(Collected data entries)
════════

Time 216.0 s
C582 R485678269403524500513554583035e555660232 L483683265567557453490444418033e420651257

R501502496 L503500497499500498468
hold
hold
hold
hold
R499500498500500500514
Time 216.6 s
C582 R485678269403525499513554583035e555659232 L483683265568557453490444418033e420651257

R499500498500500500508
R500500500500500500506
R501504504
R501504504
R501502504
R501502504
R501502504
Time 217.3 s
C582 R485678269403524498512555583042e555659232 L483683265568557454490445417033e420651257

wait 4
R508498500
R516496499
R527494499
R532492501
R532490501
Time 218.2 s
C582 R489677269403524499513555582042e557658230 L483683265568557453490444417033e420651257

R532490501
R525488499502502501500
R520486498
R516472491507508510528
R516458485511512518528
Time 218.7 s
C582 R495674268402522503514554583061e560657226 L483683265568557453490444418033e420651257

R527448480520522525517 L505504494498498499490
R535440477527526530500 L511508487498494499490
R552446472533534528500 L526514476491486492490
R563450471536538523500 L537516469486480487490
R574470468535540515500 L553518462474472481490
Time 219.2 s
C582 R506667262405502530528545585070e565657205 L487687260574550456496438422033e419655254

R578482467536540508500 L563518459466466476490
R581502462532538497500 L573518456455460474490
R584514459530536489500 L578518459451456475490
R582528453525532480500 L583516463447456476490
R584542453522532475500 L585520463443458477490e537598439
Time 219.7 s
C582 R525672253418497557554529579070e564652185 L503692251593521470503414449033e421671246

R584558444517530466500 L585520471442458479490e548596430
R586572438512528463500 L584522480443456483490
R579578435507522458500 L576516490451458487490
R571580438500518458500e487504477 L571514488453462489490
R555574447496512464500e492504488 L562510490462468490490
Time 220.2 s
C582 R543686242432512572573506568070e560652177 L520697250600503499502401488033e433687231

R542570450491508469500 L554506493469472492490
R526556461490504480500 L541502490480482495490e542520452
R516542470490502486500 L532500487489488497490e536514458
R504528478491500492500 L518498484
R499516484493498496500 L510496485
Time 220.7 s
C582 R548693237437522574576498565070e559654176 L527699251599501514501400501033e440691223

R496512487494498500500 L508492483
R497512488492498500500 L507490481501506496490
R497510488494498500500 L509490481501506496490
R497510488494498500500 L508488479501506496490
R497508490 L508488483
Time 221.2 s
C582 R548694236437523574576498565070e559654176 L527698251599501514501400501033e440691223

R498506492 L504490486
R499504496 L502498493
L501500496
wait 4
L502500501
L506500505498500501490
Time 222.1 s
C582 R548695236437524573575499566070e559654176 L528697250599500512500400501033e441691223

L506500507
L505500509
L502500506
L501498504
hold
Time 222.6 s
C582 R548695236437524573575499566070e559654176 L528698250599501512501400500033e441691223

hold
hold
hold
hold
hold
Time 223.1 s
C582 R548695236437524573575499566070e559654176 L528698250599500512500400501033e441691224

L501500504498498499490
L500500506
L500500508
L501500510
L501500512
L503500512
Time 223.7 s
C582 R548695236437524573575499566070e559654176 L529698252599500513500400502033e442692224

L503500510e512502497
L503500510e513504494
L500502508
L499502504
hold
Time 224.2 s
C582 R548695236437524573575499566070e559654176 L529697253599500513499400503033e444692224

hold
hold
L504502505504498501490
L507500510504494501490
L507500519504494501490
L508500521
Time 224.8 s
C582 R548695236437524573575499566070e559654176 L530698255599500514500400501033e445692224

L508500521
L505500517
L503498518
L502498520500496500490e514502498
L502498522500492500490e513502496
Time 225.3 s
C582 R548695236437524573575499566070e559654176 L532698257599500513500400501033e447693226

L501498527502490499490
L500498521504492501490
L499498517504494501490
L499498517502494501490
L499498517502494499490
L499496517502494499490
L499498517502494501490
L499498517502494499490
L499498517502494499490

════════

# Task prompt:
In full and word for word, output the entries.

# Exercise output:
Time 216.0 s
C582 R485678269403524500513554583035e555660232 L483683265567557453490444418033e420651257

R501502496 L503500497499500498468
hold
hold
hold
hold
R499500498500500500514
Time 216.6 s
C582 R485678269403525499513554583035e555659232 L483683265568557453490444418033e420651257

R499500498500500500508
R500500500500500500506
R501504504
R501504504
R501502504
R501502504
R501502504
Time 217.3 s
C582 R485678269403524498512555583042e555659232 L483683265568557454490445417033e420651257

wait 4
R508498500
R516496499
R527494499
R532492501
R532490501
Time 218.2 s
C582 R489677269403524499513555582042e557658230 L483683265568557453490444417033e420651257

R532490501
R525488499502502501500
R520486498
R516472491507508510528
R516458485511512518528
Time 218.7 s
C582 R495674268402522503514554583061e560657226 L483683265568557453490444418033e420651257

R527448480520522525517 L505504494498498499490
R535440477527526530500 L511508487498494499490
R552446472533534528500 L526514476491486492490
R563450471536538523500 L537516469486480487490
R574470468535540515500 L553518462474472481490
Time 219.2 s
C582 R506667262405502530528545585070e565657205 L487687260574550456496438422033e419655254

R578482467536540508500 L563518459466466476490
R581502462532538497500 L573518456455460474490
R584514459530536489500 L578518459451456475490
R582528453525532480500 L583516463447456476490
R584542453522532475500 L585520463443458477490e537598439
Time 219.7 s
C582 R525672253418497557554529579070e564652185 L503692251593521470503414449033e421671246

R584558444517530466500 L585520471442458479490e548596430
R586572438512528463500 L584522480443456483490
R579578435507522458500 L576516490451458487490
R571580438500518458500e487504477 L571514488453462489490
R555574447496512464500e492504488 L562510490462468490490
Time 220.2 s
C582 R543686242432512572573506568070e560652177 L520697250600503499502401488033e433687231

R542570450491508469500 L554506493469472492490
R526556461490504480500 L541502490480482495490e542520452
R516542470490502486500 L532500487489488497490e536514458
R504528478491500492500 L518498484
R499516484493498496500 L510496485
Time 220.7 s
C582 R548693237437522574576498565070e559654176 L527699251599501514501400501033e440691223

R496512487494498500500 L508492483
R497512488492498500500 L507490481501506496490
R497510488494498500500 L509490481501506496490
R497510488494498500500 L508488479501506496490
R497508490 L508488483
Time 221.2 s
C582 R548694236437523574576498565070e559654176 L527698251599501514501400501033e440691223

R498506492 L504490486
R499504496 L502498493
L501500496
wait 4
L502500501
L506500505498500501490
Time 222.1 s
C582 R548695236437524573575499566070e559654176 L528697250599500512500400501033e441691223

L506500507
L505500509
L502500506
L501498504
hold
Time 222.6 s
C582 R548695236437524573575499566070e559654176 L528698250599501512501400500033e441691223

hold
hold
hold
hold
hold
Time 223.1 s
C582 R548695236437524573575499566070e559654176 L528698250599500512500400501033e441691224

L501500504498498499490
L500500506
L500500508
L501500510
L501500512
L503500512
Time 223.7 s
C582 R548695236437524573575499566070e559654176 L529698252599500513500400502033e442692224

L503500510e512502497
L503500510e513504494
L500502508
L499502504
hold
Time 224.2 s
C582 R548695236437524573575499566070e559654176 L529697253599500513499400503033e444692224

hold
hold
L504502505504498501490
L507500510504494501490
L507500519504494501490
L508500521
Time 224.8 s
C582 R548695236437524573575499566070e559654176 L530698255599500514500400501033e445692224

L508500521
L505500517
L503498518
L502498520500496500490e514502498
L502498522500492500490e513502496
Time 225.3 s
C582 R548695236437524573575499566070e559654176 L532698257599500513500400501033e447693226

L501498527502490499490
L500498521504492501490
L499498517504494501490
L499498517502494501490
L499498517502494499490
L499496517502494499490
L499498517502494501490
L499498517502494499490
L499498517502494499490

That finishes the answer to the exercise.